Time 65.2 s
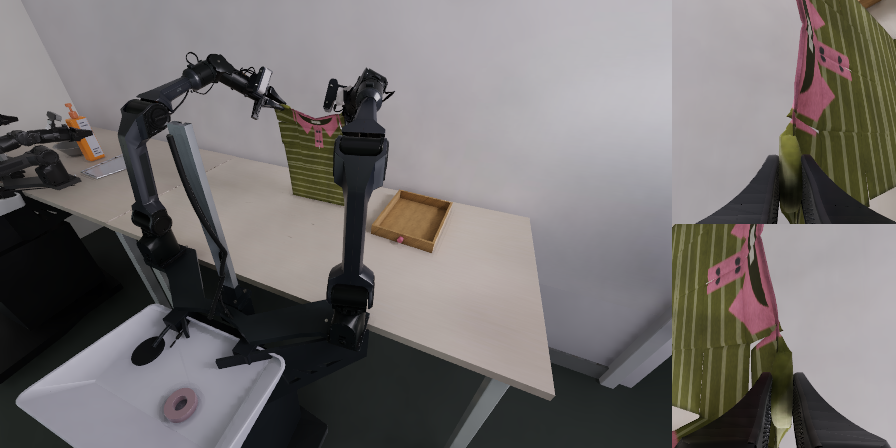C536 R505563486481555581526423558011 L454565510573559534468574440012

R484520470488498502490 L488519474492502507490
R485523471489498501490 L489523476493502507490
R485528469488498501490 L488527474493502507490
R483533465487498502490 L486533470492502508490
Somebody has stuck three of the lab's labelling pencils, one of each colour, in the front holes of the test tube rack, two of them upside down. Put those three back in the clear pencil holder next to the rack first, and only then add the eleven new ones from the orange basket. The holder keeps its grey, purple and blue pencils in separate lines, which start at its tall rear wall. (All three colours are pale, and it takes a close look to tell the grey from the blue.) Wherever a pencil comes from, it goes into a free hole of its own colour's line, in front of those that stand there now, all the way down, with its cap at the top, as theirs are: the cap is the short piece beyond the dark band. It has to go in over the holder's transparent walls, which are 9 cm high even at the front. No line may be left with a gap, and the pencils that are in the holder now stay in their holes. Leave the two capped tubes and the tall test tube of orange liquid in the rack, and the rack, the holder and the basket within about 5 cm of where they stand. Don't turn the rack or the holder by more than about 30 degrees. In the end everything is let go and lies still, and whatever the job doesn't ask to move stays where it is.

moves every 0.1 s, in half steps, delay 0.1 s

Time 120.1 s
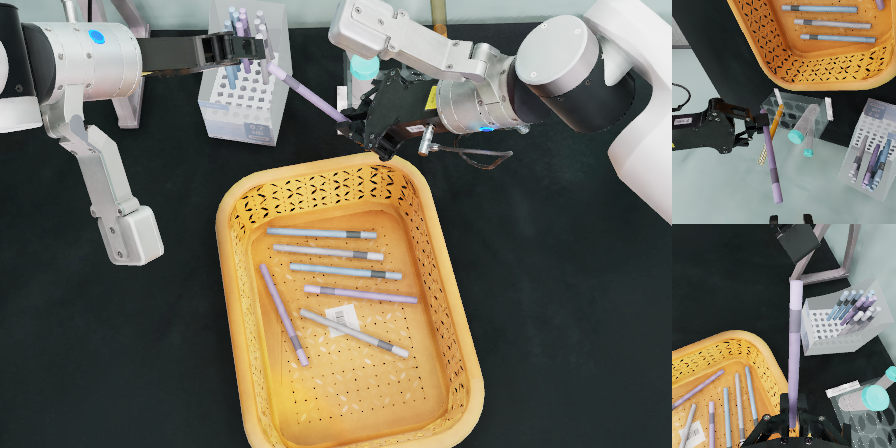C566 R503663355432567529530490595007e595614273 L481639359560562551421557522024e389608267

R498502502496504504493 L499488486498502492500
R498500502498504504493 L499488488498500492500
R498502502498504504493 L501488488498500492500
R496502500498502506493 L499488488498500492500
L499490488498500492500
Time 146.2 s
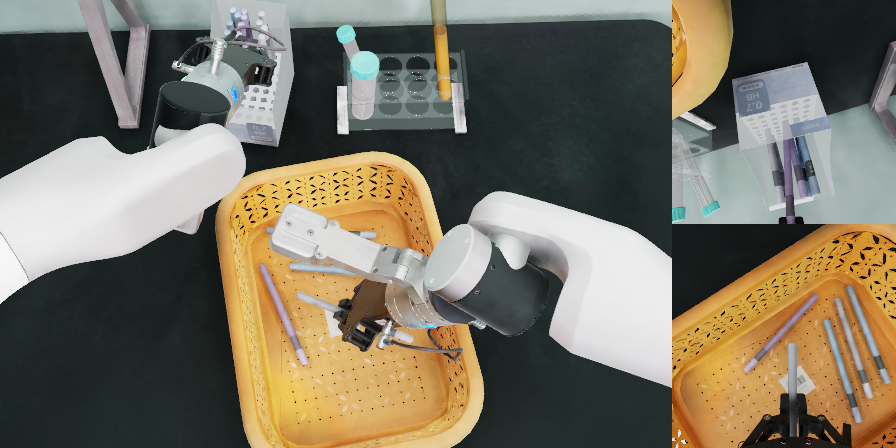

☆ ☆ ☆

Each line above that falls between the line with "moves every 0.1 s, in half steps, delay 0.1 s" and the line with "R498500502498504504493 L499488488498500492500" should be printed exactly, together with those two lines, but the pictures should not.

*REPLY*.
moves every 0.1 s, in half steps, delay 0.1 s

Time 120.1 s
C566 R503663355432567529530490595007e595614273 L481639359560562551421557522024e389608267

R498502502496504504493 L499488486498502492500
R498500502498504504493 L499488488498500492500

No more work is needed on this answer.